French budget deficit falls


France's central government slashed its budget deficit last year by a third thanks to the end of one-off spending measures, the budget ministry said today, but state auditors said much tougher austerity measures were needed to hit EU targets.

The central government's 2011 shortfall came in at €90.8 billion, €4.5 billion better than forecast in last year's budget, meaning France should comfortably beat its overall state deficit target for last year of 5.7 per cent of GDP.

President Nicolas Sarkozy said recently the overall public deficit - which includes social security and local authority spending - could have dipped as low as 5.3 per cent of gross domestic product last year, putting France well on track to meet this year's target of 4.5 per cent.

Today's figures showed that, while revenues were flat last year, the central government was able to slash its deficit as spending tumbled by 14 per cent to €365.4 billion.

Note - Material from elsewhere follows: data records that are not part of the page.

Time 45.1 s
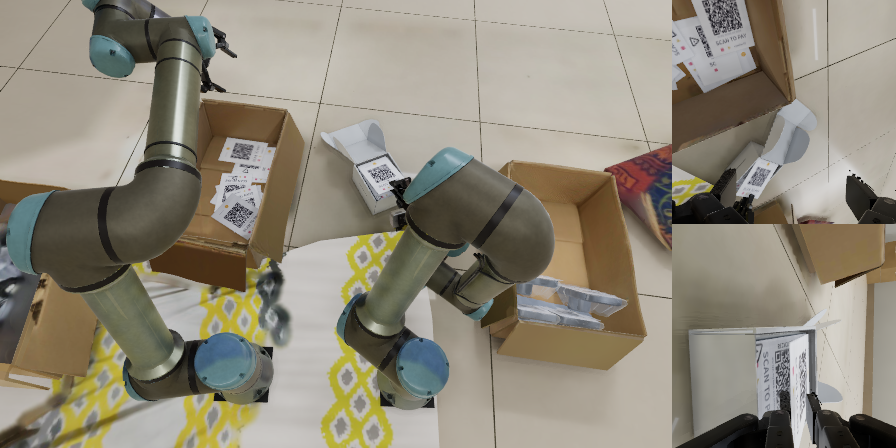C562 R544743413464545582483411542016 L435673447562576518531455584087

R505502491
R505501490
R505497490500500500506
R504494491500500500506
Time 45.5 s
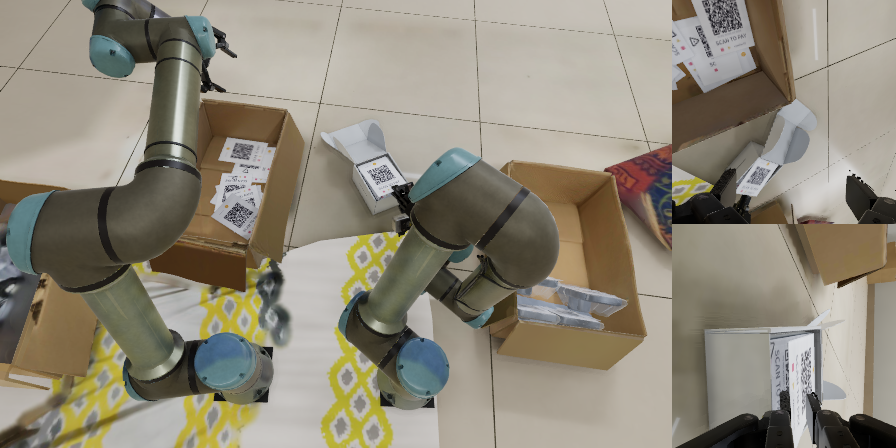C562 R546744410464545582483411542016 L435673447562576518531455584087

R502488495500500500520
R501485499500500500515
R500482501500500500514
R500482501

Spending in 2010 had been boosted by a €32 billion one-off charge for a government future investment programme covering everything from industry to research and teaching, and an exceptional payment to regional governments to cover the cost of a reform to France's local business tax.

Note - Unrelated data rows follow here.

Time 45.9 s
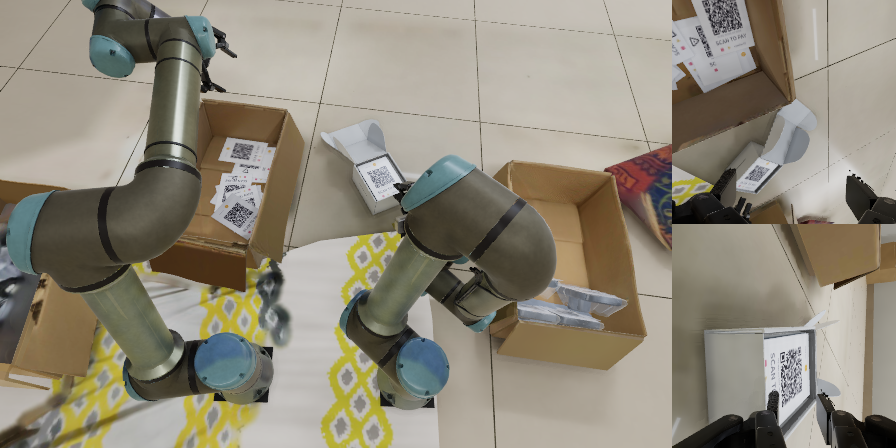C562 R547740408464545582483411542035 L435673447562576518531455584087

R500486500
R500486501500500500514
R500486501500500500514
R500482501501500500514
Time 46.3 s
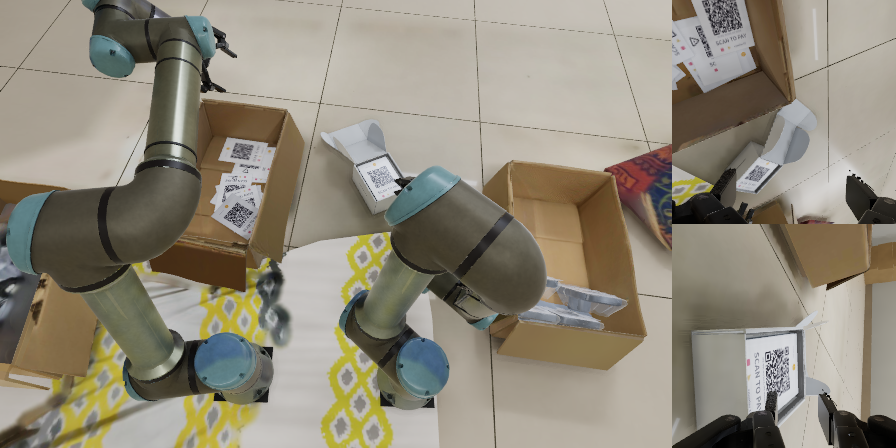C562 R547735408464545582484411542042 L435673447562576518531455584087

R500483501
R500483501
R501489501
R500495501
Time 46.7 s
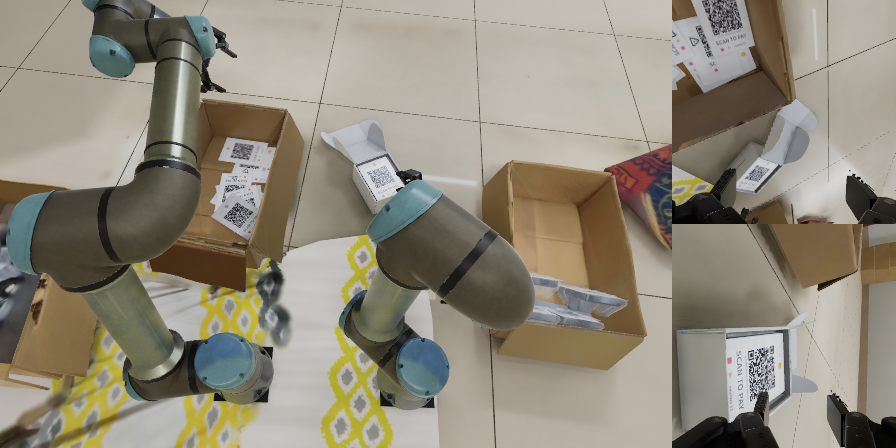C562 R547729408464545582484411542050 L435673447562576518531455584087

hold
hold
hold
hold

France's Court of Auditors - a quasi-judicial body charged with reviewing public finances - said in a report that the government last year had taken only one tenth of the measures required to keep its promise of balancing the public finances by 2016 and that much tougher steps would be needed.

"At this rate it would take 10 years to get to budgetary equilibrium," said Didier Migaud, first president of the Court of Auditors. "The biggest steps will remain to be taken in 2013 and 2014."

The Court of Auditors estimated that France had reduced its structural deficit - excluding cyclical economic effects - to 4.5 per cent of GDP in 2011, down by just 0.5 of a percentage point from the previous year.

It called for Mr Sarkozy, who trails his Socialist rival Francois Hollande in polls ahead of the first round of presidential elections in April, to clearly lay out the government's plans for meeting this commitment.The court urged the government to slash €15 billion from the myriad exemptions that litter France's complex tax code.

Mr Sarkozy's government has pledged to cut its public deficit to 4.5 per cent of GDP this year and to within an EU ceiling of 3 per cent by 2013, but its task is being complicated by a slowdown in French growth.